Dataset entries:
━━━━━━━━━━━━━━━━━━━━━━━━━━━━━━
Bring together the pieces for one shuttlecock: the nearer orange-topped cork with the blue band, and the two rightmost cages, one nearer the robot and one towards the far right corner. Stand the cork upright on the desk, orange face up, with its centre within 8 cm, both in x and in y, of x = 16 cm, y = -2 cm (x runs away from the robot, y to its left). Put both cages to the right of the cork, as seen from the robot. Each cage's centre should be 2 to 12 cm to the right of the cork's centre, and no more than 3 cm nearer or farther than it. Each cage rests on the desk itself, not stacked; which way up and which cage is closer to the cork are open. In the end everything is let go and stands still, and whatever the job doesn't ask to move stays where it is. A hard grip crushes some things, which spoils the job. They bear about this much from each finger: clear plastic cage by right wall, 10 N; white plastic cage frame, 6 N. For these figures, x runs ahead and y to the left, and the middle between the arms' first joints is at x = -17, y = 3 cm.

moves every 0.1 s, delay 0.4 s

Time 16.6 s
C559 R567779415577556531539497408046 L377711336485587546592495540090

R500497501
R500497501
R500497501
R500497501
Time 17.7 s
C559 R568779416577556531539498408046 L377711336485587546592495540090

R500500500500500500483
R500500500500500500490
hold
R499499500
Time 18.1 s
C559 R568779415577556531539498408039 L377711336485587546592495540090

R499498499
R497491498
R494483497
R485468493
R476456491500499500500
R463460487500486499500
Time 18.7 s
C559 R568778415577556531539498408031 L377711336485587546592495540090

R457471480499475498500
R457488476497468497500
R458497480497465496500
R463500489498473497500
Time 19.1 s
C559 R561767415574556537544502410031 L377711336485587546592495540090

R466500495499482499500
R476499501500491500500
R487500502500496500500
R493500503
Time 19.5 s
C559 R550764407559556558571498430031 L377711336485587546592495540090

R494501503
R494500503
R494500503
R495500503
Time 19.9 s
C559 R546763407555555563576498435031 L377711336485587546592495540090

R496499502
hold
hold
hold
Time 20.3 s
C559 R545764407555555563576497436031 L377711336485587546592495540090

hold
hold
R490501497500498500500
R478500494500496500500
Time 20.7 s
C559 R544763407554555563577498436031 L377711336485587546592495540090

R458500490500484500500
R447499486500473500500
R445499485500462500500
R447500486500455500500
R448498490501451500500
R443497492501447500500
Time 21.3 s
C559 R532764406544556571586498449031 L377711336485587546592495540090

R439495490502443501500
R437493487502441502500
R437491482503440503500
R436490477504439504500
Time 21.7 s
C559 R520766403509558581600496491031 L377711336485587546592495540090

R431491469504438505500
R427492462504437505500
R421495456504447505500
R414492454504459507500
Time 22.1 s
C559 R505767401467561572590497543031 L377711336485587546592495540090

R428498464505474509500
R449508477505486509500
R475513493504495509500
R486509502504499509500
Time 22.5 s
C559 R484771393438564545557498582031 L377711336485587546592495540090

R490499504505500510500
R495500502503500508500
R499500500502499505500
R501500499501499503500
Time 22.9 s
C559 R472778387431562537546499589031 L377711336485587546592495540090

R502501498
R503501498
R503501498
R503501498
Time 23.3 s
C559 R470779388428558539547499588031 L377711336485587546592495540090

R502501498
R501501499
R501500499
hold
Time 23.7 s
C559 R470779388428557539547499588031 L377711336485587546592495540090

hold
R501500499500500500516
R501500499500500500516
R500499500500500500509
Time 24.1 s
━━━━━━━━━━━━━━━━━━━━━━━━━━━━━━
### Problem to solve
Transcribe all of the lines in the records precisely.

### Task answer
Bring together the pieces for one shuttlecock: the nearer orange-topped cork with the blue band, and the two rightmost cages, one nearer the robot and one towards the far right corner. Stand the cork upright on the desk, orange face up, with its centre within 8 cm, both in x and in y, of x = 16 cm, y = -2 cm (x runs away from the robot, y to its left). Put both cages to the right of the cork, as seen from the robot. Each cage's centre should be 2 to 12 cm to the right of the cork's centre, and no more than 3 cm nearer or farther than it. Each cage rests on the desk itself, not stacked; which way up and which cage is closer to the cork are open. In the end everything is let go and stands still, and whatever the job doesn't ask to move stays where it is. A hard grip crushes some things, which spoils the job. They bear about this much from each finger: clear plastic cage by right wall, 10 N; white plastic cage frame, 6 N. For these figures, x runs ahead and y to the left, and the middle between the arms' first joints is at x = -17, y = 3 cm.

moves every 0.1 s, delay 0.4 s

Time 16.6 s
C559 R567779415577556531539497408046 L377711336485587546592495540090

R500497501
R500497501
R500497501
R500497501
Time 17.7 s
C559 R568779416577556531539498408046 L377711336485587546592495540090

R500500500500500500483
R500500500500500500490
hold
R499499500
Time 18.1 s
C559 R568779415577556531539498408039 L377711336485587546592495540090

R499498499
R497491498
R494483497
R485468493
R476456491500499500500
R463460487500486499500
Time 18.7 s
C559 R568778415577556531539498408031 L377711336485587546592495540090

R457471480499475498500
R457488476497468497500
R458497480497465496500
R463500489498473497500
Time 19.1 s
C559 R561767415574556537544502410031 L377711336485587546592495540090

R466500495499482499500
R476499501500491500500
R487500502500496500500
R493500503
Time 19.5 s
C559 R550764407559556558571498430031 L377711336485587546592495540090

R494501503
R494500503
R494500503
R495500503
Time 19.9 s
C559 R546763407555555563576498435031 L377711336485587546592495540090

R496499502
hold
hold
hold
Time 20.3 s
C559 R545764407555555563576497436031 L377711336485587546592495540090

hold
hold
R490501497500498500500
R478500494500496500500
Time 20.7 s
C559 R544763407554555563577498436031 L377711336485587546592495540090

R458500490500484500500
R447499486500473500500
R445499485500462500500
R447500486500455500500
R448498490501451500500
R443497492501447500500
Time 21.3 s
C559 R532764406544556571586498449031 L377711336485587546592495540090

R439495490502443501500
R437493487502441502500
R437491482503440503500
R436490477504439504500
Time 21.7 s
C559 R520766403509558581600496491031 L377711336485587546592495540090

R431491469504438505500
R427492462504437505500
R421495456504447505500
R414492454504459507500
Time 22.1 s
C559 R505767401467561572590497543031 L377711336485587546592495540090

R428498464505474509500
R449508477505486509500
R475513493504495509500
R486509502504499509500
Time 22.5 s
C559 R484771393438564545557498582031 L377711336485587546592495540090

R490499504505500510500
R495500502503500508500
R499500500502499505500
R501500499501499503500
Time 22.9 s
C559 R472778387431562537546499589031 L377711336485587546592495540090

R502501498
R503501498
R503501498
R503501498
Time 23.3 s
C559 R470779388428558539547499588031 L377711336485587546592495540090

R502501498
R501501499
R501500499
hold
Time 23.7 s
C559 R470779388428557539547499588031 L377711336485587546592495540090

hold
R501500499500500500516
R501500499500500500516
R500499500500500500509
Time 24.1 s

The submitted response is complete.